May 18, 2007

The Great Exodus.10

In chapter 10 of Exodus, God reveals that it was He Who hardened the hearts of Pharaoh's officials. He also reveals another reason why: "...so that I may perform these miraculous signs of Mine among them that you may tell your children and grandchildren how I dealt harshly with the Egyptians and how I performed My signs among them, and that you may know that I am the Lord."

Pharaoh's officials tried to speak some sense to the president of Egypt after Moses and Aaron delivered the latest threat (locusts everywhere): "HOw long will this man be a snare to us? Let the people go, so that they may worship the Lord their God. Do you not yet realize that Egypt is ruined?"

Then Moses and Aaron were summoned back to Pharaoh. I wonder who did the summoning. Some goofball powernut or some soldiers? Or maybe both. I wonder what Moses and Aaron were thinking as they walked back to where Pharaoh was...
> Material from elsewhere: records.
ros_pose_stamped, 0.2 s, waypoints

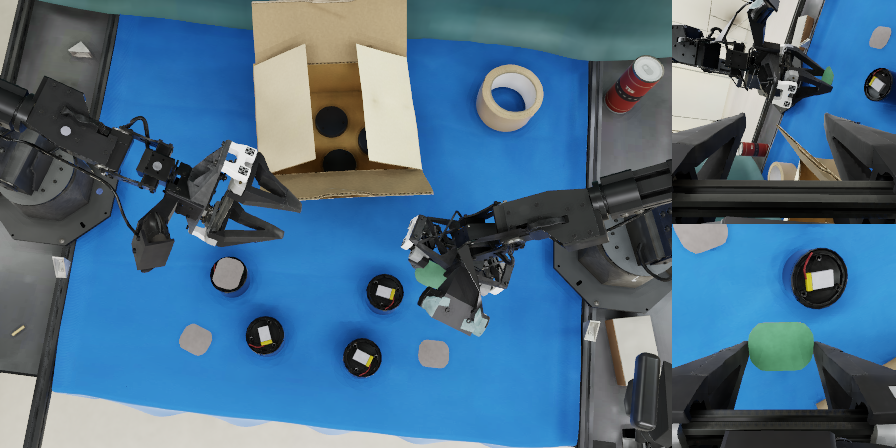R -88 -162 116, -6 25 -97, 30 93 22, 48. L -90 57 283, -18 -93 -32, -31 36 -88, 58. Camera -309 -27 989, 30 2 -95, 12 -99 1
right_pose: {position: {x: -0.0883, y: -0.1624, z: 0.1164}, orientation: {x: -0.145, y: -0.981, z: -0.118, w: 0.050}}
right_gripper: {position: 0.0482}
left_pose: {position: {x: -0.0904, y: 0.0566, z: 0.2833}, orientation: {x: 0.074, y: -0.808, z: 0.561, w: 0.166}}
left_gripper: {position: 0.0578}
"Go, worship the Lord your God," said Pharaoh. "But just who will be going?"

Moses answered him. (Isn't that different? Moses was doing some talking finally!!) "We will go with our young and old, with our sons and daughters, and with our flocks and herds, because we are to celebrate a festival to the Lord."

Pharaoh again got religious and told Moses and Aaron that he had sinned against the Lord. "Now forgive my sin once more and pray to the Lord your God to take this deadly plague away from me."
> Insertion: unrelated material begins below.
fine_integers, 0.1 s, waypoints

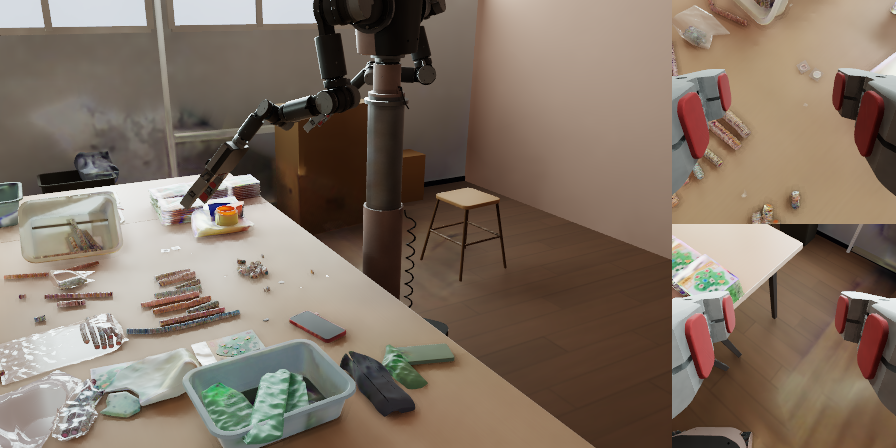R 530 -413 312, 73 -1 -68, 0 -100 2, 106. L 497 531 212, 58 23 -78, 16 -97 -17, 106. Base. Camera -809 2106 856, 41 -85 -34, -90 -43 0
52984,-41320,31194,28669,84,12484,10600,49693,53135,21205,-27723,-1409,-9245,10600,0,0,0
These crazy plagues were one of a kind catastrophies that were devestating Egypt. I wonder how other world leaders viewed these circumstances when they heard about them...
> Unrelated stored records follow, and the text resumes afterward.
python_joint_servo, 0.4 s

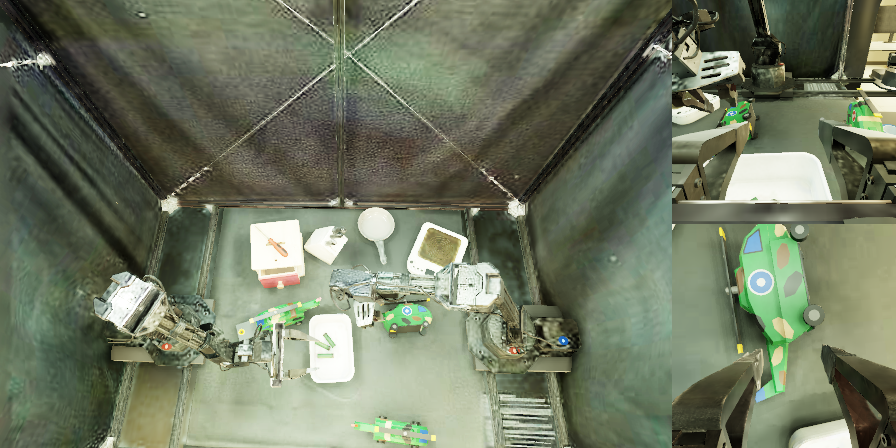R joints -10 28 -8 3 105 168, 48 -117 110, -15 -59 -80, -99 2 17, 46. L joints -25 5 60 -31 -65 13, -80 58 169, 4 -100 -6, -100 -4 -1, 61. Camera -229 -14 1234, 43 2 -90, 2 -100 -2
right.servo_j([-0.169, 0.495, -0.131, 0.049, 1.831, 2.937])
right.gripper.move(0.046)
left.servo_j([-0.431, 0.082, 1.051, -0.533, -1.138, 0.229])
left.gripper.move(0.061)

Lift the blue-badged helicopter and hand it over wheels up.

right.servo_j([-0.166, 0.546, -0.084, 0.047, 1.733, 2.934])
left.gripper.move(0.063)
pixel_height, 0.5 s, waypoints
The Lord took away the locusts with a strong wind that carried them out and into the Red Sea. But Pharaoh's heart hardened once again. The next plague was darkness -- "darkness that can be felt." What kind of darkness is that? That is the perfect gothic music album title, isn't it? Darkness That Can Be Felt -- the new album by Gothic Undertones available everywhere on May 22.

"No one could see anyone else or leave his place for three days. Yet all the Israelites had light in the places where they lived." What?! Can you imagine that? Darkness covered the land like a blanket, but there were pockets where light was shining in? That is unreal! I would love to have seen that (from an outside observer's standpoint, of course -- maybe during on of Heaven's "History Nights," where God flattens a cloud and projects a high definition image against it to show us "what really happened" on November 22, 1963, and this night-at-day part of the Exodus, etc).

Pharaoh tells Moses they can go -- women, children, men, but no flocks. Moses said, "You must allow us to have sacrifices and burnt offerings to present to the Lord our God. Our livestock too must go with us; not a hoof is to be left behind. We have to use some of them in worshiping the Lord our God, and until we get there we will not know what we are to use to worship the Lord." What Moses said was true, but it was also hiding the fact that the Israelites were leaving town ... for good. It shows that telling the truth is not always revealing every single detail. I think I fall into the trap sometimes of "wanting to be real" so much that I share TOO MUCH INFORMATION, and it's not always good. I think the Bible is showing us here (and other places, like when Rahab the harlot lied to her people to save the Israelite spies) that the Law was given to man to help him live, not to force him to die and control him. David and his men ate showbread from the temple. Jesus and His disciples ate grain they picked on the Sabbath. Moses hid the truth from Pharaoh. Sometimes wisdom will have us divide the facts and the outcome is not as simple as the "letter of the law."